Worldlines uses a simple but flexible system designed to get out of the way of good storytelling while providing meaningful mechanical choices. The game is run by the Game Architect (GA) who provides the narrative basis and works as a quasi-referee to manage the game for the role players.

The Basics

When your character attempts something with an uncertain outcome, you roll dice and compare the result to a Task Difficulty (TD) set by the Game Architect. Meet or exceed the TD, and you succeed. Fall short, and you fail or succeed with complications.

Trait Dice

Every character has four Traits that represent their core capabilities:

  • Combat — Physical prowess, reflexes, and battle-hardened resilience
  • Wisdom — Awareness, intuition, and understanding of the world around you
  • Intellect — Technical knowledge, reasoning ability, and academic learning
  • Charisma — Social presence, emotional intelligence, and force of personality

Instead of static numbers, each Trait is represented by a die: d4, d6, d8, or d10. During character creation, you assign one die to each Trait. The larger the die, the better you are at tasks using that Trait.

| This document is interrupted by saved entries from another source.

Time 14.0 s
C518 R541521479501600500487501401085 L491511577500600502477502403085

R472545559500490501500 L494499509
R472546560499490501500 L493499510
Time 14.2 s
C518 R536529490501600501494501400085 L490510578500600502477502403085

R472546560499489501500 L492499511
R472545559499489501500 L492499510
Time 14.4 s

Skills and Task Difficulty

Each Trait encompasses several Skills that represent specific areas of expertise:

Combat Skills: Weapons, Hand-to-Hand, Athletics, Evasion, Spirit

Wisdom Skills: Awareness, Stealth, Bushcraft, Insight, Investigation

Intellect Skills: Various academic, scientific, and technical specialties

Charisma Skills: Intimidation, Persuasion, Deception, Leadership, Performance

When you make a skill check, you roll the die associated with that skill's Trait and add any bonuses from training, equipment, or circumstances.

Task Difficulties

TDDescription
TD 4(3)Routine task under normal conditions
TD 6(4)Moderate challenge requiring focus
TD 8(5)Difficult task under pressure
TD 10(6)Complex challenge requiring expertise
TD 12(10)Extreme difficulty, near the limits of possibility
TD 14+(12)Seemingly impossible without exceptional circumstances

Throughout most of the game, the most common task difficulties should be TD 4-6, and occasionally TD 8. Task difficulties going 10 or higher should be reserved for special challenges that are narrative related, or make sense given the player making the check versus the task (e.g. a player with low intelligence, and no computing experience attempting to hack a data pad; in this case, the TD should be naturally higher than normal).

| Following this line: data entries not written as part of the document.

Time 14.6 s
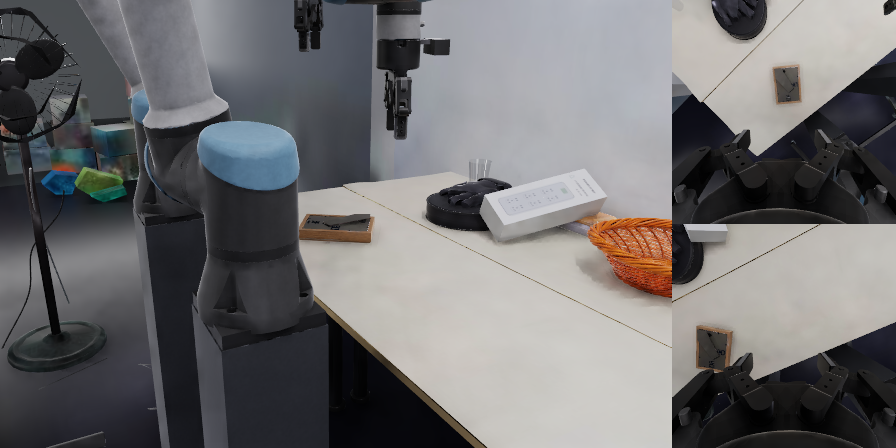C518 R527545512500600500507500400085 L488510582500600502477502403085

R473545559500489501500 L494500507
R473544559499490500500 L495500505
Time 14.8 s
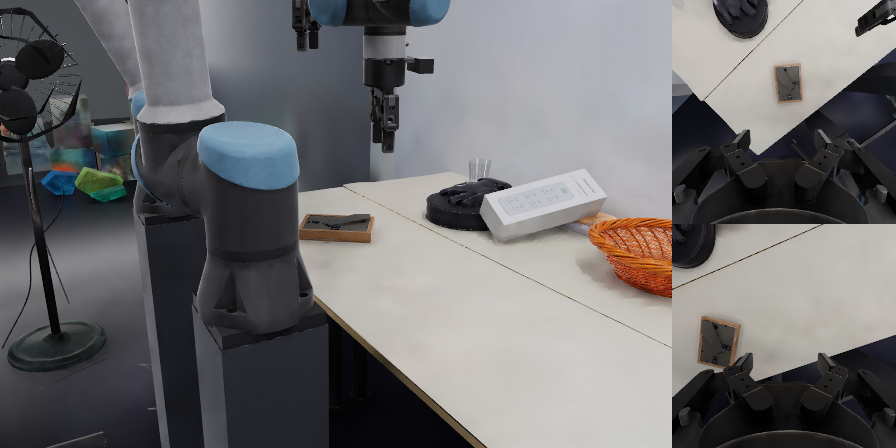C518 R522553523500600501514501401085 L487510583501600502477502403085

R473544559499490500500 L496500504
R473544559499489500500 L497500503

Task difficulties are designed to be adaptable to the players, their skillsets, the relative perceived difficulty of the task by the Game Architect. Keep in mind that partial successes are also possible.

Additionally, Worldlines does not abide by hard rules regarding success and failure. This means that a player skilled in specific traits may have an unlucky roll that does not meet the minimum TD roll assigned by the GA. Players will still succeed with lower roles but with consequences at the GA discretion. Typical partial success is defined by the value in parentheses above, with lower rolls resulting in harsher consequences paired with success.

Advantage and Disadvantage

Sometimes circumstances make a task easier or harder than normal. Rather than adding modifiers, Worldlines uses Advantage and Disadvantage:

Advantage: Roll your Trait die twice and take the higher result.

Disadvantage: Roll your Trait die twice and take the lower result.

Augmentation of Die Rolls

Augmentations allow another player to assist a skill check by lending their expertise, providing equipment or helping physically. An augmentation can only take place when the GA decides that it makes narrative sense. In these situations, the primary player still rolls their dice but also the die of the augmenter. The GA may then do one of two things depending on the situation:

  • Take the better of the two results, or
  • If permitted by the GA (on particularly hard tasks), you add both together for a stronger outcome.

The Flow of Play

Worldlines alternates between three modes of play:

Narrative Scenes focus on exploration, investigation, social interaction, and problem-solving. Time moves fluidly, and dice are called for only when outcomes are uncertain and meaningful.

Combat Encounters use the Momentum Phase system to handle fast-paced, tactical conflicts.

Downtime Phases allow characters to rest, train, craft equipment, pursue personal goals, and deal with the long-term consequences of their actions.